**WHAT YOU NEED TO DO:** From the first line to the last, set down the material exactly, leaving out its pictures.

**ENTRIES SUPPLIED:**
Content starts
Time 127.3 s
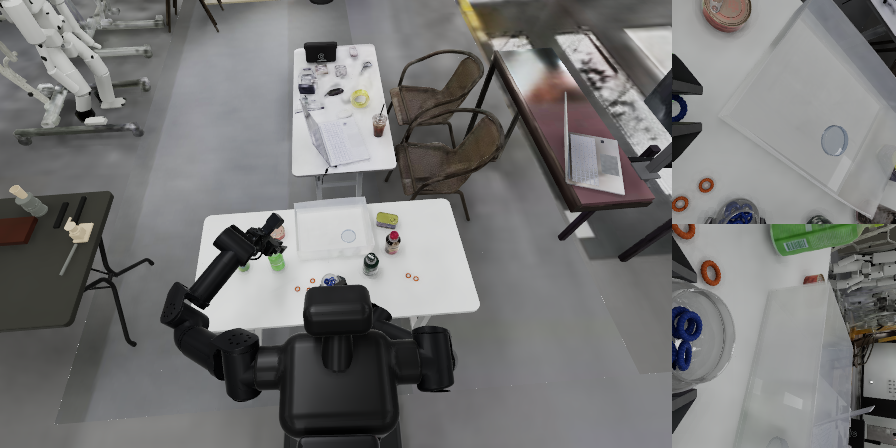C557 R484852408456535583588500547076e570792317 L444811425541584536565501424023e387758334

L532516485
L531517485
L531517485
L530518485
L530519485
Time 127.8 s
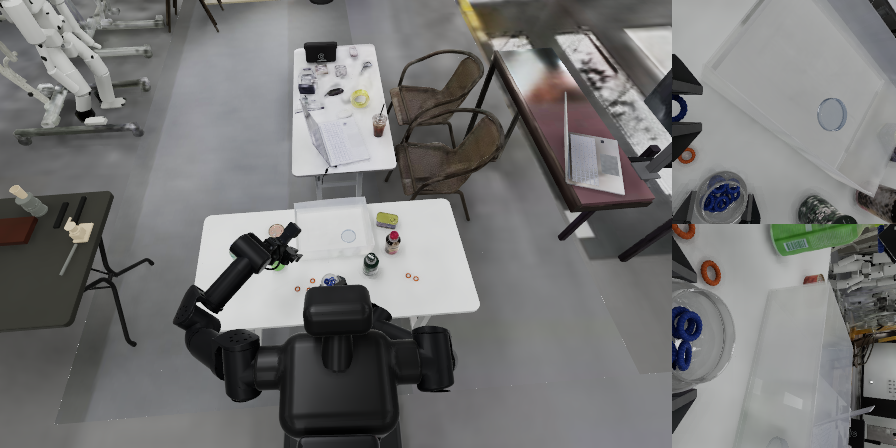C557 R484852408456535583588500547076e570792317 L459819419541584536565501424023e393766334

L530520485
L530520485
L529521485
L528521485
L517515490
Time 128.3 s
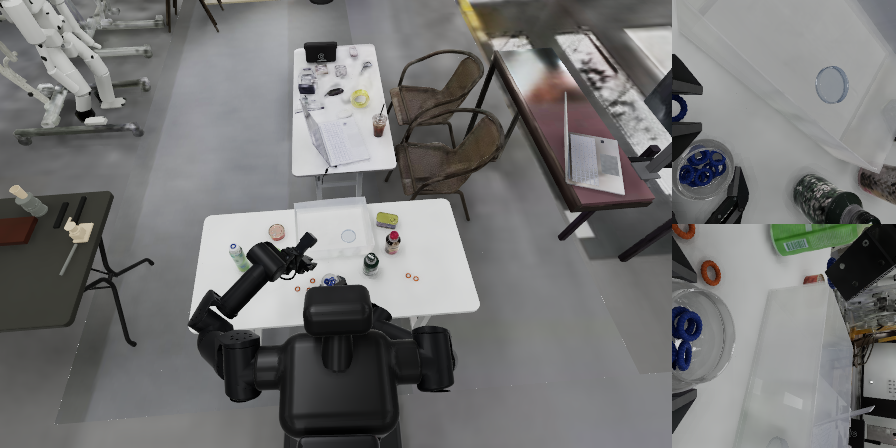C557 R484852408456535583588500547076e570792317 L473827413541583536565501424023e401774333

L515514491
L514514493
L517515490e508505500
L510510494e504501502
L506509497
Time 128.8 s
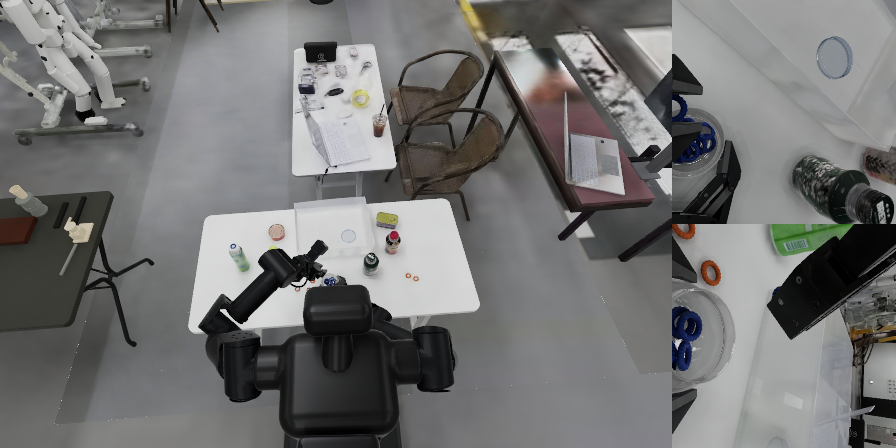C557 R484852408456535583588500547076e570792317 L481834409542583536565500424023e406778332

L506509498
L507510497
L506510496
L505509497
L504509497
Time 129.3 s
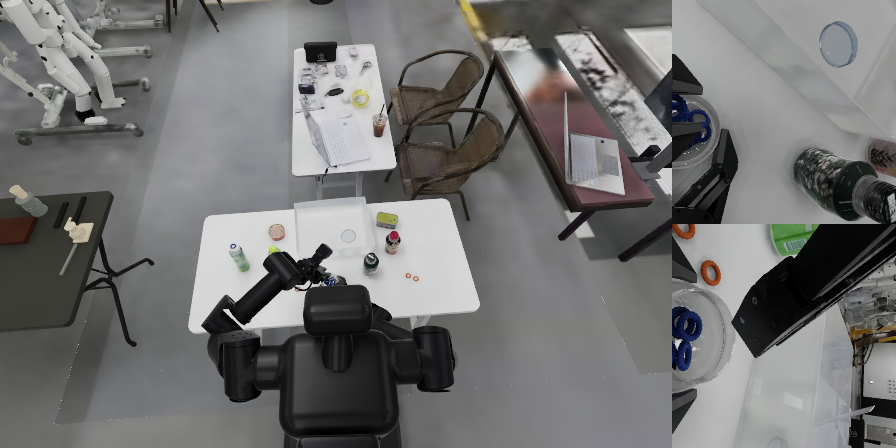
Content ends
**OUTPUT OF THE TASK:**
Time 127.3 s
C557 R484852408456535583588500547076e570792317 L444811425541584536565501424023e387758334

L532516485
L531517485
L531517485
L530518485
L530519485
Time 127.8 s
C557 R484852408456535583588500547076e570792317 L459819419541584536565501424023e393766334

L530520485
L530520485
L529521485
L528521485
L517515490
Time 128.3 s
C557 R484852408456535583588500547076e570792317 L473827413541583536565501424023e401774333

L515514491
L514514493
L517515490e508505500
L510510494e504501502
L506509497
Time 128.8 s
C557 R484852408456535583588500547076e570792317 L481834409542583536565500424023e406778332

L506509498
L507510497
L506510496
L505509497
L504509497
Time 129.3 s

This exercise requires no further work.